Le 9 août 2025, un nouveau chapitre s’ouvre dans la politique migratoire de l’Europe : le Royaume-Uni et la France déploient officiellement le mécanisme dit « One in, One Out », une entente bilatérale visant à faire face à la crise des traversées de la Manche. Selon cet accord, tous les migrants en situation irrégulière ayant tenté de rejoindre le Royaume-Uni par bateau pourront être renvoyés vers la France, mais un nombre équivalent sera accueilli dans l’autre sens, à condition qu’ils n’aient pas déjà tenté la traversée et passent des examens de sécurité préalables. Cette initiative marque la première collaboration concrète de taille depuis l’annulation du projet controversé de déportation vers le Rwanda — un tournant comparé à un « test grandeur nature » du contrôle migratoire du Labour de Sir Keir Starmer.
Une réponse politique forte à une situation migratoire explosive
Depuis 2024, le nombre de migrants tentant la traversée de la Manche à bord d’embarcations de fortune a explosé, avec plus de 20 000 arrivées enregistrées, une hausse spectaculaire de plus de 50 % par rapport à l’année précédente. Face à ce constat, l’accord « One in, One Out », annoncé en juillet par le Premier ministre Keir Starmer et le Président Emmanuel Macron, vise à instaurer un équilibre strict : chaque personne refoulée vers la France pourrait être compensée par l’accueil d’un migrant français acceptable au Royaume-Uni.
Dans cette optique, le mécanisme initial prévoit une phase test d’une soixantaine de personnes par semaine, ce qui, bien que limité dans l’absolu, représente un signal politique fort. Il s’agit tant de lutter contre les réseaux de passeurs, que de proposer des voies plus régulées, au nom de la sécurité internationale et du contrôle efficace des frontières. L’initiative est cependant déjà jugée insuffisante par certains acteurs associatifs et partis de l’opposition, qui dénoncent des risques d’inhumanité, de complexité juridique et de signal dangereux pour les droits d’asile.

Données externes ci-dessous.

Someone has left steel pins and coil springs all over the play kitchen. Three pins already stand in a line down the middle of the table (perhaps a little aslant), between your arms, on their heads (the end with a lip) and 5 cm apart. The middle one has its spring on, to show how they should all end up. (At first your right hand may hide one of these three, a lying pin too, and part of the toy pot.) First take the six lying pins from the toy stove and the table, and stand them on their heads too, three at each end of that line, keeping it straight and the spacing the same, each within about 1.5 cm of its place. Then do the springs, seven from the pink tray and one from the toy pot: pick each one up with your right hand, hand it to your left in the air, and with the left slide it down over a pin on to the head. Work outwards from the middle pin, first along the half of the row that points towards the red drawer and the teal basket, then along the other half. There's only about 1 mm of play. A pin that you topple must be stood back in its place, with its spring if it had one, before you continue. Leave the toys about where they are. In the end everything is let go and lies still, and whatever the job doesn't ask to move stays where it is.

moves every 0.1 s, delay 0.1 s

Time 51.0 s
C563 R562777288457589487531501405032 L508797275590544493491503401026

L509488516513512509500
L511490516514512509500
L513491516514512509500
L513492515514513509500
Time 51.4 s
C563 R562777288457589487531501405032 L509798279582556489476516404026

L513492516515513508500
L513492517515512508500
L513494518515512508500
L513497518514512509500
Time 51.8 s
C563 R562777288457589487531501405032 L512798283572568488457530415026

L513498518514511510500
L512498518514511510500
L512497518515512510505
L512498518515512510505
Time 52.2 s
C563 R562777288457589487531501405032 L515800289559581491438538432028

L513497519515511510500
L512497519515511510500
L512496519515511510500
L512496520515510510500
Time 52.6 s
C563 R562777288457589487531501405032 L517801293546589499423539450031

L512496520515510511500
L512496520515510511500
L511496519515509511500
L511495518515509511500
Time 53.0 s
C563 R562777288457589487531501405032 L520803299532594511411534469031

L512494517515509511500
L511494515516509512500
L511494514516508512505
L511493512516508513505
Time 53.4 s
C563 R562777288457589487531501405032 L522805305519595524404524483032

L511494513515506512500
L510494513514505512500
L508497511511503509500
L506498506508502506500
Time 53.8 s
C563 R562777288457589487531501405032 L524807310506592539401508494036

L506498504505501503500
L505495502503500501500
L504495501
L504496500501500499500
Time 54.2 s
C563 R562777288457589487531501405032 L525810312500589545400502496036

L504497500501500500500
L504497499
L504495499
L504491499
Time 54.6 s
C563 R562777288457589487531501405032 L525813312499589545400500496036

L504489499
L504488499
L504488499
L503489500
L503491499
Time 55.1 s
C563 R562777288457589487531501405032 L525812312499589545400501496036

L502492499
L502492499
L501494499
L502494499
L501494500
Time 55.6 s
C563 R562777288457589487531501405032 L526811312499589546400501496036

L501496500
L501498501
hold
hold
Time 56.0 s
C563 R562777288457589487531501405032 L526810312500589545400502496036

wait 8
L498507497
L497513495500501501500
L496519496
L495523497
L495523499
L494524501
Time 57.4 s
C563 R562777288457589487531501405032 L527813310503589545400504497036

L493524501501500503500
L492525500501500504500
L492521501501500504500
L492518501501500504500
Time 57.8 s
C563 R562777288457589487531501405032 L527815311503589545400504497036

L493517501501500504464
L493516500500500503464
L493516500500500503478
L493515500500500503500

Enjeux juridiques, humains et diplomatiques du dispositif
Un enjeu majeur de ce mécanisme réside dans son application judiciaire concrète : les migrants concernés doivent être déboutés s’ils ont déjà tenté la traversée ou s’ils ne présentent pas de documents d’identité valides, selon la volonté affichée de Londres. Le Ministère de l’Intérieur britannique avance que les premières détentions — environ 155 migrants — ont déjà eu lieu, les personnes étant placées en centre de rétention, en attendant d’éventuelles déportations dès le 24 août, sous réserve de procédures judiciaires en cours.
Mais derrière la technicité de ce dispositif technique, c’est la dimension diplomatique qui interpelle. Cet accord inédit pourrait ouvrir une nouvelle ère de coopération entre Paris et Londres, longtemps éclipsée par les tensions post-Brexit. Il pourrait aussi devenir un modèle à suivre en Europe, notamment pour les États confrontés à des routes migratoires similaires. À l’inverse, ses détracteurs — notamment des ONG, des organisations de défense des réfugiés et l’opposition — y voient une contrevérité morale et légale, soulignant que le Royaume-Uni externalise ses responsabilités, sans garantir la protection des demandes d’asile.
Cela marque un tournant diplomatique et politique majeur : avec le lancement du mécanisme « One in, One Out », la gestion migratoire transmanche entre dans une nouvelle phase, où la coopération tente de conjuguer contrôle et responsabilité. À première vue, cette initiative incarne une réponse ferme aux pressions migratoires, un geste de rééquilibrage des responsabilités, et une manière d’établir des voies régulées plus sûres.
Pour autant, elle soulève des questions cruciales sur le respect des droits fondamentaux, l’efficience juridique et la durabilité de la coopération européenne. L’avenir nous dira si ce système restera un test expérimental ou si, au contraire, il se transformera en référence incontournable dans la lutte contre l’immigration illégale.